Maps are commonly used to store data where each possible item of data has a unique key which can be used to identify it. For example, a student record system will store records of students with all the data about an individual student being indexed by the student number, since we know there is a different student number for every student. A database for cars would probably use the car registration number (which is actually a combination of digits and alphabetic characters, hence it would be represented by a string not an integer) as the key.

We saw with sets previously, collections of type TreeSet store their elements in order, so that an iterator derived from a TreeSet object will return the elements in order; collections of type HashSet do not store their elements in any order. With maps, collections of type TreeMap store their elements in order of their key (as given by the natural ordering of the key type), while collections of type HashMap do not have any ordering. This is balanced by the operations for HashMap being more efficient than the operations for TreeMap.

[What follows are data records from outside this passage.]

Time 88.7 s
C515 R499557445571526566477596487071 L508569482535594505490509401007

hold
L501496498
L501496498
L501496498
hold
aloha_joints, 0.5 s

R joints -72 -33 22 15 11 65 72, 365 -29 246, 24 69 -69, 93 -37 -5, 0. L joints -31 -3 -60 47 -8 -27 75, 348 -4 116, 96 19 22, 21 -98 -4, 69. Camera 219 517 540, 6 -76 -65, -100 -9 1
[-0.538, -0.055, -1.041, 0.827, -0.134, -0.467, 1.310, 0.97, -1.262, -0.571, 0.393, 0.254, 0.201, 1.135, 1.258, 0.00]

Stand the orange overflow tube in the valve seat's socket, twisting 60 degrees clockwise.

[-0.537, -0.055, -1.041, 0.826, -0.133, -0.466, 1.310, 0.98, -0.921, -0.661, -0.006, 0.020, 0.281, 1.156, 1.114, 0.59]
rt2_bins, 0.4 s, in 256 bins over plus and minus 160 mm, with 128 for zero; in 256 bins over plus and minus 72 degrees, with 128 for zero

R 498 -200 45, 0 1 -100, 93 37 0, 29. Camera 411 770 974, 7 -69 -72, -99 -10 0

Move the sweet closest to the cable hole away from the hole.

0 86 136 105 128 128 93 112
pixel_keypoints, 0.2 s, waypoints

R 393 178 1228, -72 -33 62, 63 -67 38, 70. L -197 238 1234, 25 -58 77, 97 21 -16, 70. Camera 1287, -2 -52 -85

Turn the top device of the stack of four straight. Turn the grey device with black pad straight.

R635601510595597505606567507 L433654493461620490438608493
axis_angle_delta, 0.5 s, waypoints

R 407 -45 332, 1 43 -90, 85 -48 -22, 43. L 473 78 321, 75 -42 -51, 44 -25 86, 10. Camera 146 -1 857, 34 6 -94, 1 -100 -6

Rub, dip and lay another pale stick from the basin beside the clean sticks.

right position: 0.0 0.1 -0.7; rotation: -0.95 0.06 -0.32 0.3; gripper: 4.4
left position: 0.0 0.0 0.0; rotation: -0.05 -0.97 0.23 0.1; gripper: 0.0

The reason for these characteristics is given by the underlying representations, trees for TreeSet and TreeMap, hash tables for HashSet and HashMap, but there is not time to discuss these data structures in this course. As with TreeSet, a TreeMap object may be constructed with a Comparator object as an argument to the constructor, this will result in a map which is ordered according to the ordering the comparator object gives to the keys which index items in the map, rather than according to the natural ordering of the keys.

It is not possible to produce an iterator directly from a map to show the ordering, but it can be done in two stages. If m refers to a map of type TreeMap<K,V>, then the call m.keySet() returns an object of type Set<K> which gives the keys of the items in the map in their order, and m.values() returns an object of type Collection<V> which gives the items in the map in the order (given by their keys) in which they are stored. An iterator can be obtained from the objects returned from m.values() and m.keySet() to go through the items in them in order. These methods may also be called on objects of type HashMap, but in this case the sets returned would not be in any particular order.

The method entrySet called on a Map object returns a set of key/value pairs. Formally, if m refers to an object of type Map<K,V> (which could be a HashSet or a TreeSet object), then m.entrySet() returns an object of type Set<Map.Entry<K,V>>. This is a set of objects of type Map.Entry<K,V>. This is an example of a nested class, it means that Entry is a type defined within the type Map. If p refers to an item of type Map.Entry<K,V>, then p.getKey() will return the key of the pair, and p.getValue() will return the value of the pair, where the value was put into the original map with the key as its index.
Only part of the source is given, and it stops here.